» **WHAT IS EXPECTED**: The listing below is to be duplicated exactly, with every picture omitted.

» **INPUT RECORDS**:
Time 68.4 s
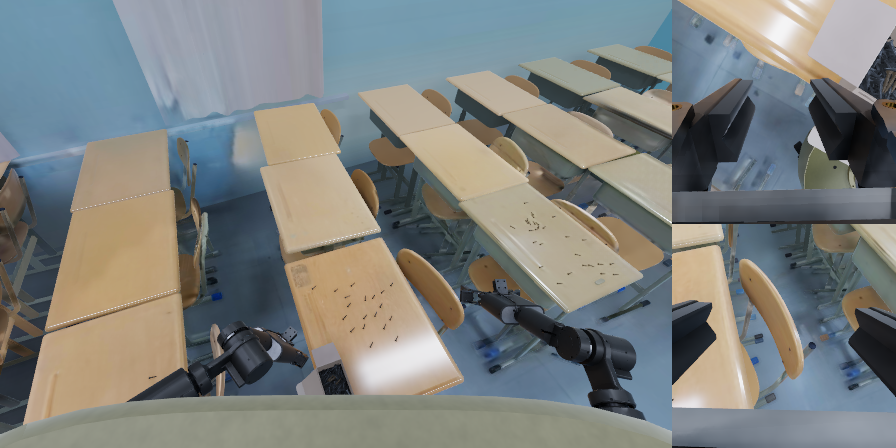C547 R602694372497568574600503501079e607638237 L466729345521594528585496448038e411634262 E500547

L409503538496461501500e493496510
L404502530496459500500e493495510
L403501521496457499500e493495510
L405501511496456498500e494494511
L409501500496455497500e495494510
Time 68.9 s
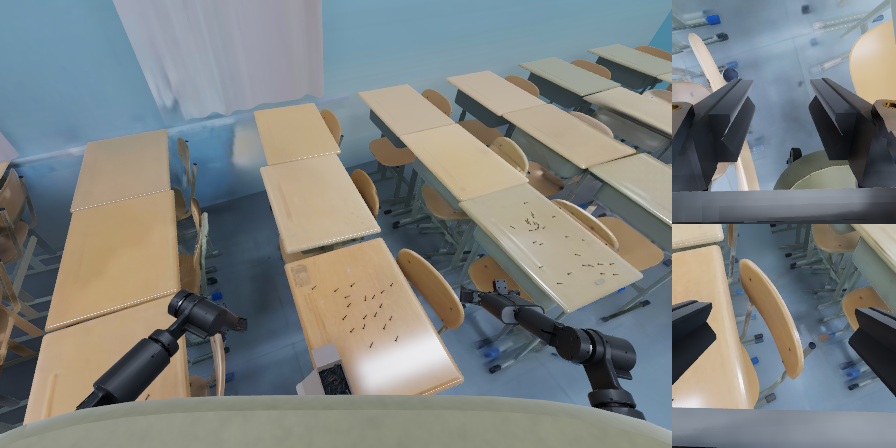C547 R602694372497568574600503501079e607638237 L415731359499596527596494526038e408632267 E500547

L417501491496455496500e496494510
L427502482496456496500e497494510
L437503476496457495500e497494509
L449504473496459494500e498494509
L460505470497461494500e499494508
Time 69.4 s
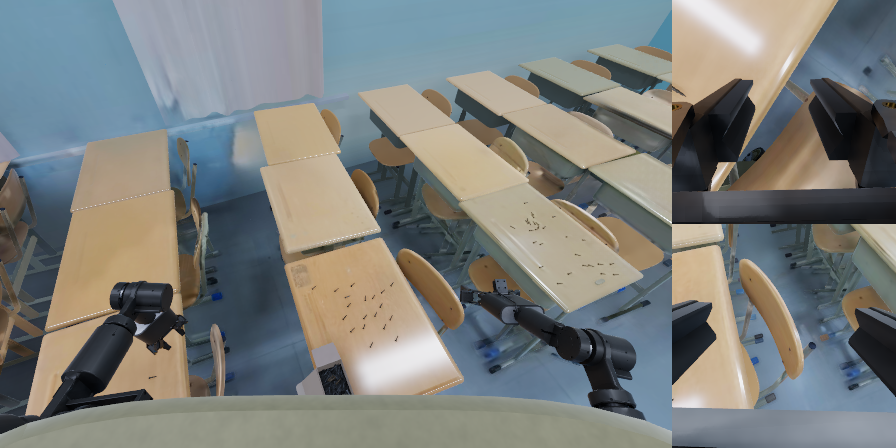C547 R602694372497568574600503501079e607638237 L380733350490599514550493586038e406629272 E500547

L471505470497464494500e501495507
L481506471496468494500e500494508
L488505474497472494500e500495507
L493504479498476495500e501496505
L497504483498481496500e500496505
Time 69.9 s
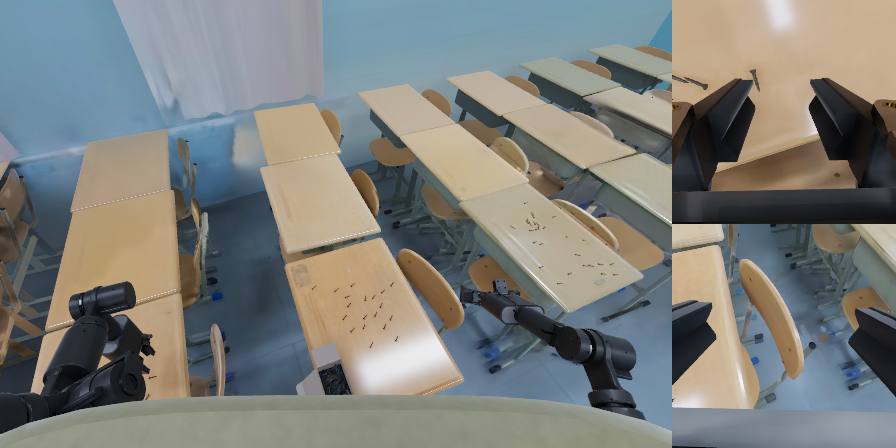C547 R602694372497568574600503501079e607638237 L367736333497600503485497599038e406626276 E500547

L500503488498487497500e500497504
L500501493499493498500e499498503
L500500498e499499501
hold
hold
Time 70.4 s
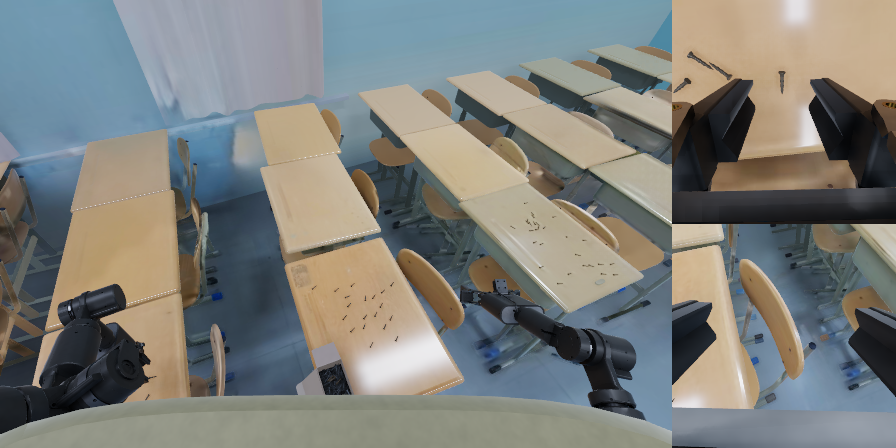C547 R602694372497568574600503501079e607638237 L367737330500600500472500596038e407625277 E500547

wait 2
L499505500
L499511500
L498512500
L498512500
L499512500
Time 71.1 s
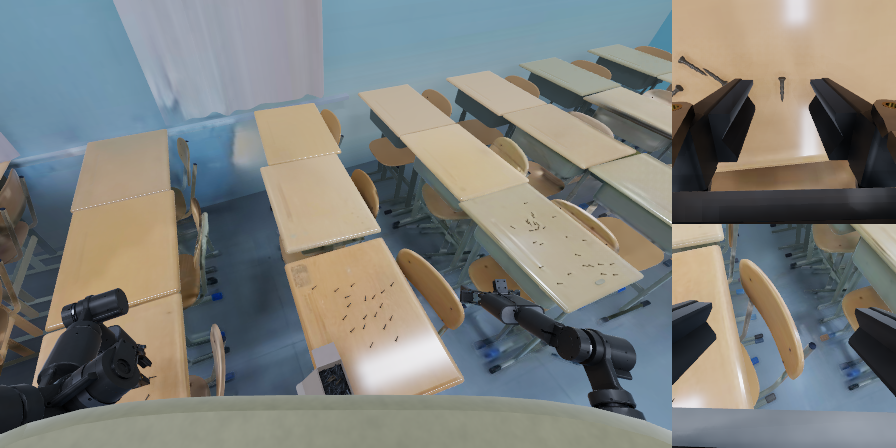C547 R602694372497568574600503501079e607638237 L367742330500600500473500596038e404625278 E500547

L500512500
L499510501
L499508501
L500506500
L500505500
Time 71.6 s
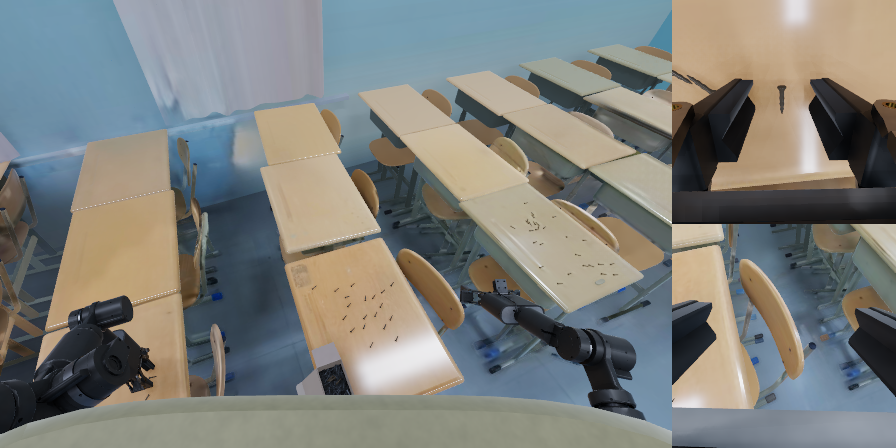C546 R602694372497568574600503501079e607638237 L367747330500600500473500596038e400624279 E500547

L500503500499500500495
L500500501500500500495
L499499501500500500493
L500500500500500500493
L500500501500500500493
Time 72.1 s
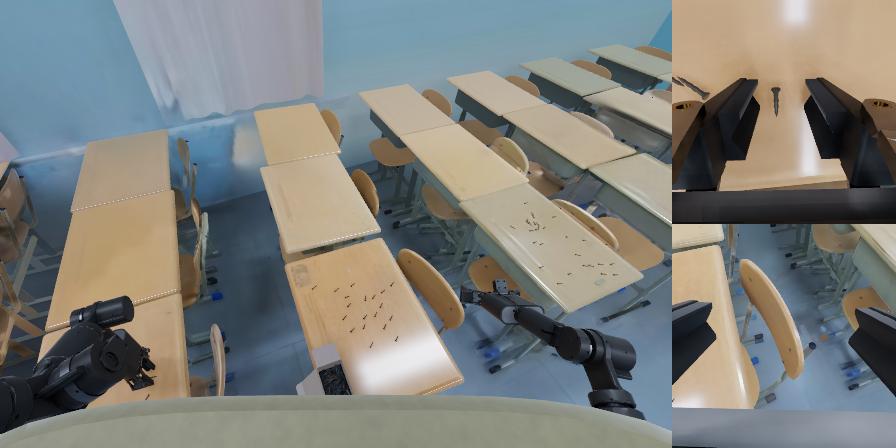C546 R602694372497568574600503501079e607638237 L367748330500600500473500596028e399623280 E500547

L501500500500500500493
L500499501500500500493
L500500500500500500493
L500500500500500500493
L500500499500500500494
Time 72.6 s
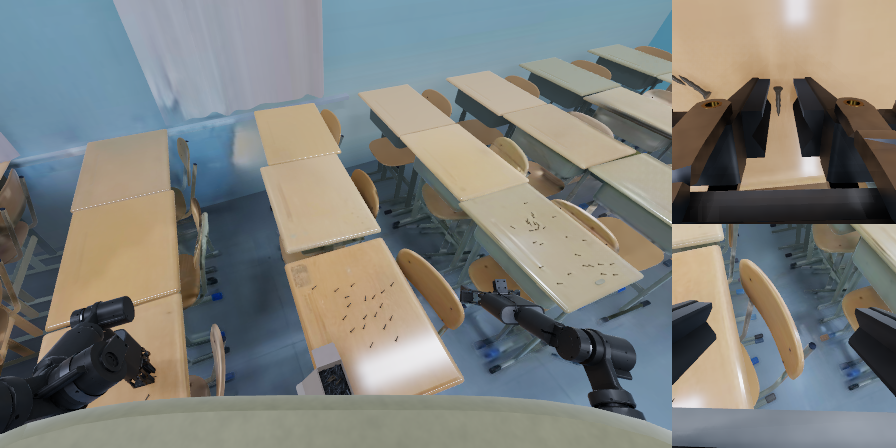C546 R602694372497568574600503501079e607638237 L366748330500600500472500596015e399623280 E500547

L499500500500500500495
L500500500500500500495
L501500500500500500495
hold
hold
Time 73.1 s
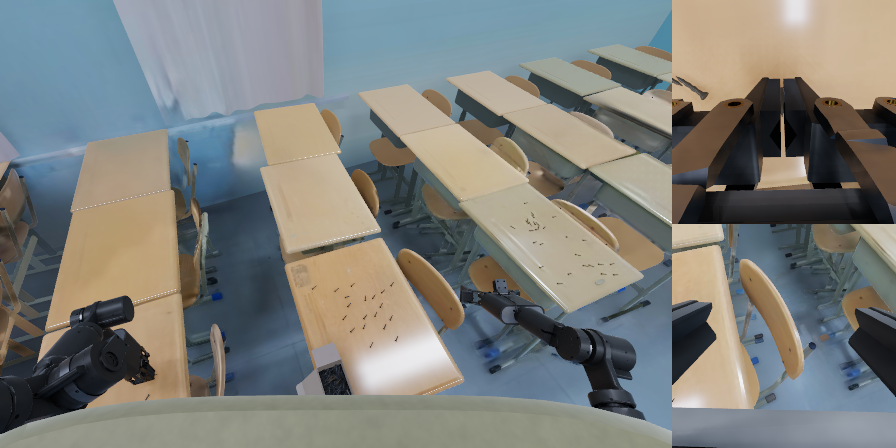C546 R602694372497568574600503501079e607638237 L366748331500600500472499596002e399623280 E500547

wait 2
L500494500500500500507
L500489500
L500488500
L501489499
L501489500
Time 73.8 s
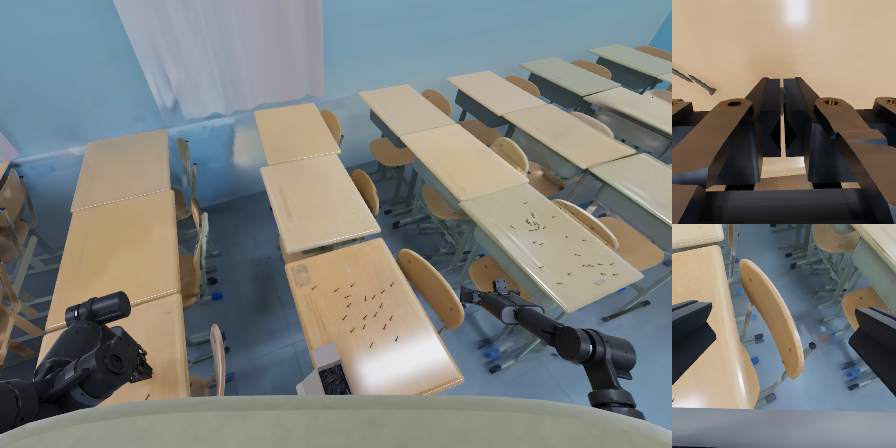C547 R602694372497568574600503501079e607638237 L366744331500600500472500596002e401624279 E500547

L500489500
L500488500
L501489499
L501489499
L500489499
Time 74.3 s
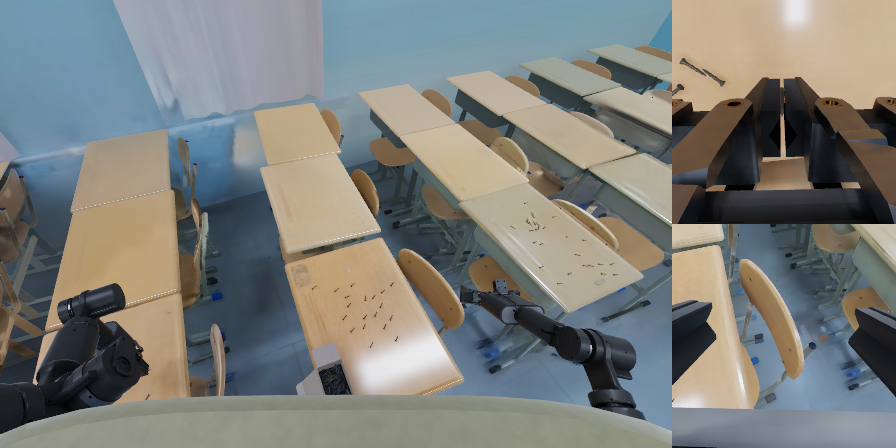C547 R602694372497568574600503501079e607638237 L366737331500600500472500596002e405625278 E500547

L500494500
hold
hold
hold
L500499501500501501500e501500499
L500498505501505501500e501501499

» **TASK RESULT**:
Time 68.4 s
C547 R602694372497568574600503501079e607638237 L466729345521594528585496448038e411634262 E500547

L409503538496461501500e493496510
L404502530496459500500e493495510
L403501521496457499500e493495510
L405501511496456498500e494494511
L409501500496455497500e495494510
Time 68.9 s
C547 R602694372497568574600503501079e607638237 L415731359499596527596494526038e408632267 E500547

L417501491496455496500e496494510
L427502482496456496500e497494510
L437503476496457495500e497494509
L449504473496459494500e498494509
L460505470497461494500e499494508
Time 69.4 s
C547 R602694372497568574600503501079e607638237 L380733350490599514550493586038e406629272 E500547

L471505470497464494500e501495507
L481506471496468494500e500494508
L488505474497472494500e500495507
L493504479498476495500e501496505
L497504483498481496500e500496505
Time 69.9 s
C547 R602694372497568574600503501079e607638237 L367736333497600503485497599038e406626276 E500547

L500503488498487497500e500497504
L500501493499493498500e499498503
L500500498e499499501
hold
hold
Time 70.4 s
C547 R602694372497568574600503501079e607638237 L367737330500600500472500596038e407625277 E500547

wait 2
L499505500
L499511500
L498512500
L498512500
L499512500
Time 71.1 s
C547 R602694372497568574600503501079e607638237 L367742330500600500473500596038e404625278 E500547

L500512500
L499510501
L499508501
L500506500
L500505500
Time 71.6 s
C546 R602694372497568574600503501079e607638237 L367747330500600500473500596038e400624279 E500547

L500503500499500500495
L500500501500500500495
L499499501500500500493
L500500500500500500493
L500500501500500500493
Time 72.1 s
C546 R602694372497568574600503501079e607638237 L367748330500600500473500596028e399623280 E500547

L501500500500500500493
L500499501500500500493
L500500500500500500493
L500500500500500500493
L500500499500500500494
Time 72.6 s
C546 R602694372497568574600503501079e607638237 L366748330500600500472500596015e399623280 E500547

L499500500500500500495
L500500500500500500495
L501500500500500500495
hold
hold
Time 73.1 s
C546 R602694372497568574600503501079e607638237 L366748331500600500472499596002e399623280 E500547

wait 2
L500494500500500500507
L500489500
L500488500
L501489499
L501489500
Time 73.8 s
C547 R602694372497568574600503501079e607638237 L366744331500600500472500596002e401624279 E500547

L500489500
L500488500
L501489499
L501489499
L500489499
Time 74.3 s
C547 R602694372497568574600503501079e607638237 L366737331500600500472500596002e405625278 E500547

L500494500
hold
hold
hold
L500499501500501501500e501500499
L500498505501505501500e501501499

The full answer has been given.